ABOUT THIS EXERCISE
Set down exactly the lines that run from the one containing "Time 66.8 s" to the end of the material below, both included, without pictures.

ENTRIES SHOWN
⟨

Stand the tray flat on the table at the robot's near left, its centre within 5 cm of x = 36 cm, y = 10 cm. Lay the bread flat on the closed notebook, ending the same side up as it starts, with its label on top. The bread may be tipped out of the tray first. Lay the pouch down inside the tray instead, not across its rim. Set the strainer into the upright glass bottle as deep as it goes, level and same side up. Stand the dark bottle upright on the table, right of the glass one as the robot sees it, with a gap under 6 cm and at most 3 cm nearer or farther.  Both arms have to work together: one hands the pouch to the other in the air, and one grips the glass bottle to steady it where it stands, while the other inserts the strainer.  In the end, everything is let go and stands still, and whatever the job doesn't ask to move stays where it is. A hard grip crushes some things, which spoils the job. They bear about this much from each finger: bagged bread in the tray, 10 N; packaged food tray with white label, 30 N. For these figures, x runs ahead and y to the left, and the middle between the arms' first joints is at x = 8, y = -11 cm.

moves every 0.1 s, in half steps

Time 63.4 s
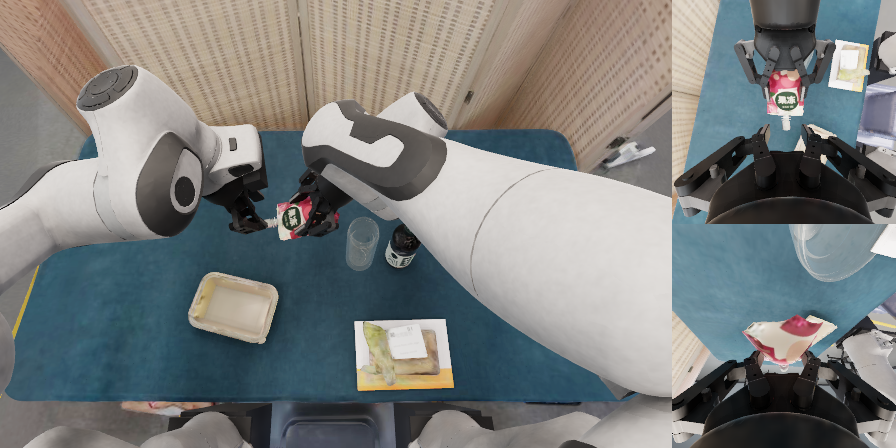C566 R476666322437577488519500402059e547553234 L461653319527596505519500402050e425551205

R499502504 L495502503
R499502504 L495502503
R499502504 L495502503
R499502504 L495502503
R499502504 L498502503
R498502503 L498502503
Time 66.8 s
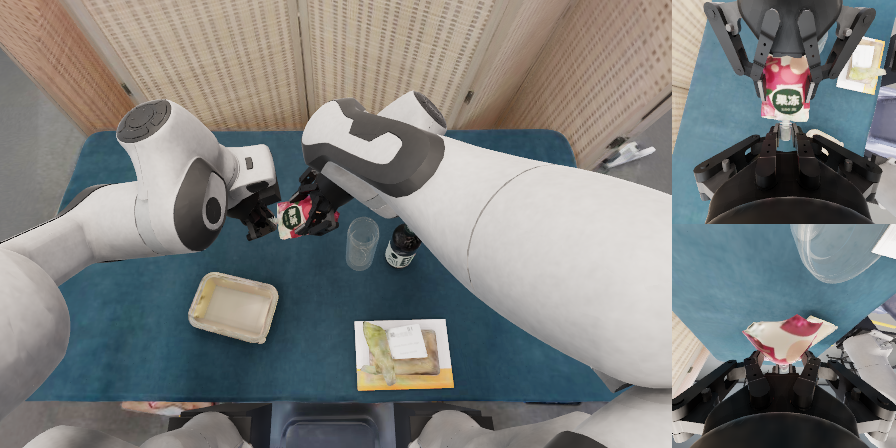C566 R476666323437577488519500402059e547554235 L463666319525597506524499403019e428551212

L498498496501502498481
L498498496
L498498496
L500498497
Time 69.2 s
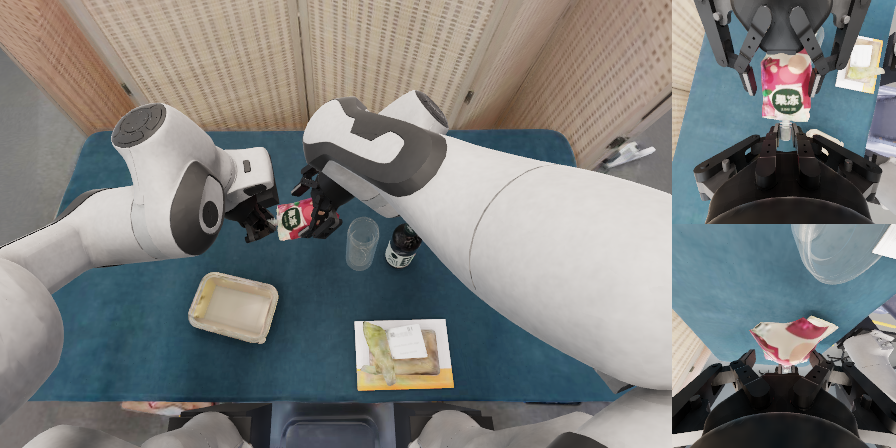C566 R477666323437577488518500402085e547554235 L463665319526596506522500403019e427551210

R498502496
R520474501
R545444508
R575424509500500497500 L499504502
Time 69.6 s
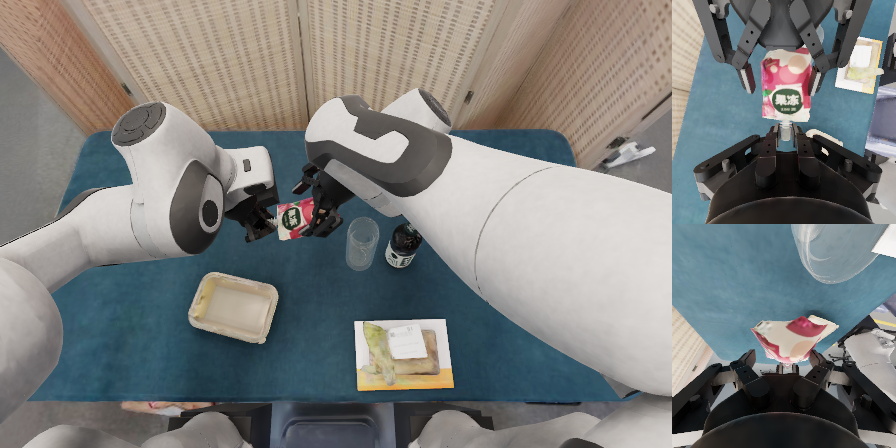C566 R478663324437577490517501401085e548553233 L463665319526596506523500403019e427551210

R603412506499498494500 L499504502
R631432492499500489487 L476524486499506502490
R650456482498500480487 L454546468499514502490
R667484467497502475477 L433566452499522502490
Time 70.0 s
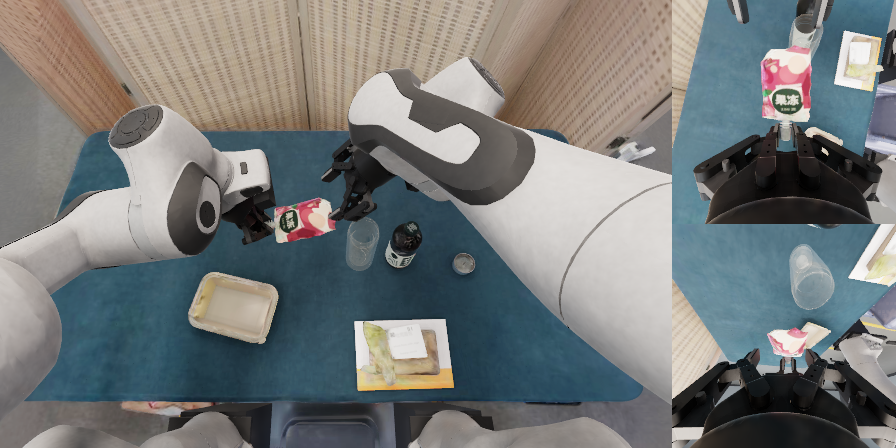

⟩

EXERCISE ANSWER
Time 66.8 s
C566 R476666323437577488519500402059e547554235 L463666319525597506524499403019e428551212

L498498496501502498481
L498498496
L498498496
L500498497
Time 69.2 s
C566 R477666323437577488518500402085e547554235 L463665319526596506522500403019e427551210

R498502496
R520474501
R545444508
R575424509500500497500 L499504502
Time 69.6 s
C566 R478663324437577490517501401085e548553233 L463665319526596506523500403019e427551210

R603412506499498494500 L499504502
R631432492499500489487 L476524486499506502490
R650456482498500480487 L454546468499514502490
R667484467497502475477 L433566452499522502490
Time 70.0 s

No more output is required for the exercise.